Liang Tiebing, Habegger Kirk, Spence John P, Foroud Tatiana, Ellison Julie A, Lumeng Lawrence, Li Ting-Kai, Carr Lucinda G
Department of Medicine, Indiana University School of Medicine, 975 W. Walnut Street, Indianapolis, IN 46202, USA.
Alcohol Clin Exp Res. 2004 Nov;28(11):1622-8. doi: 10.1097/01.alc.0000145686.79141.57.
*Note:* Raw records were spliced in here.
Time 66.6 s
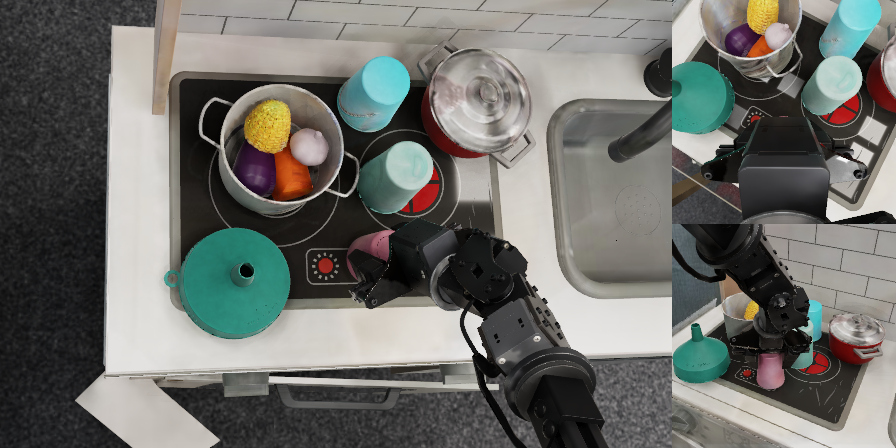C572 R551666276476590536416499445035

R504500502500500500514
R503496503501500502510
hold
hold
A primary focus of alcohol research is to provide novel targets for alcohol treatment by identifying genes that predispose individuals to drink alcohol. Animal models of alcoholism developed by selective breeding are invaluable tools to elucidate both the genetic nature and the underlying biological mechanisms that contribute to alcohol dependence. These selected lines (high alcohol preferring and low alcohol preferring) display phenotypic and genetic differences that can be studied to further our understanding of alcohol preference and related genetic traits. By combining molecular techniques, genetic and physiological factors that underlie the cause of alcoholism can be identified.
Total gene expression analysis was used to identify genes that are differentially expressed in specific brain regions between alcohol-naive, inbred alcohol-preferring (iP) and -nonpreferring (iNP) rats. Quantitative reverse transcriptase-polymerase chain reaction, in situ hybridization, Western blot, and sequence analysis were used to further characterize rat glutathione S-transferase 8-8 (rGST 8-8).
Lower expression of rGST 8-8 mRNA was observed in discrete brain regions of iP compared with iNP animals, and these expression differences were confirmed. To determine additional expression patterns of rGST 8-8, we used in situ hybridization. Rat GST 8-8 was highly expressed in hippocampus, the choroid plexus of the dorsal third ventricle and the lateral ventricle, and ependymal cells along the dorsal third ventricle and the third ventricle. Western blot analysis showed that rGST 8-8 protein levels were lower in the hippocampus and the amygdala of iP compared with iNP. A silent single-nucleotide polymorphism in the coding region and three single-nucleotide polymorphisms in the 3'-UTR were identified in the rGST 8-8 cDNA.
There is regional variation of rGST 8-8 expression in the brain, at both the mRNA and protein level, and the iP strain has lower innate rGST 8-8 levels than the iNP strain in discrete brain regions.
酒精研究的一个主要重点是通过识别使个体易饮酒的基因,为酒精治疗提供新的靶点。通过选择性育种开发的酒精中毒动物模型是阐明导致酒精依赖的遗传本质和潜在生物学机制的宝贵工具。这些选定品系(高酒精偏好和低酒精偏好)表现出表型和遗传差异,可对其进行研究以加深我们对酒精偏好及相关遗传特征的理解。通过结合分子技术,可确定导致酒精中毒的遗传和生理因素。
采用全基因表达分析来识别在未接触酒精的近交系酒精偏好(iP)和非偏好(iNP)大鼠的特定脑区中差异表达的基因。使用定量逆转录聚合酶链反应、原位杂交、蛋白质印迹和序列分析来进一步表征大鼠谷胱甘肽S -转移酶8 - 8(rGST 8 - 8)。
与iNP动物相比,在iP大鼠的离散脑区中观察到rGST 8 - 8 mRNA表达较低,且这些表达差异得到了证实。为了确定rGST 8 - 8的其他表达模式,我们采用了原位杂交。大鼠GST 8 - 8在海马、背侧第三脑室和侧脑室的脉络丛以及沿背侧第三脑室和第三脑室的室管膜细胞中高度表达。蛋白质印迹分析表明,与iNP相比,iP大鼠海马和杏仁核中的rGST 8 - 8蛋白水平较低。在rGST 8 - 8 cDNA中鉴定出编码区的一个沉默单核苷酸多态性和3' - UTR中的三个单核苷酸多态性。
在大脑中,rGST 8 - 8在mRNA和蛋白质水平均存在区域差异表达,并且在离散脑区中,iP品系的固有rGST 8 - 8水平低于iNP品系。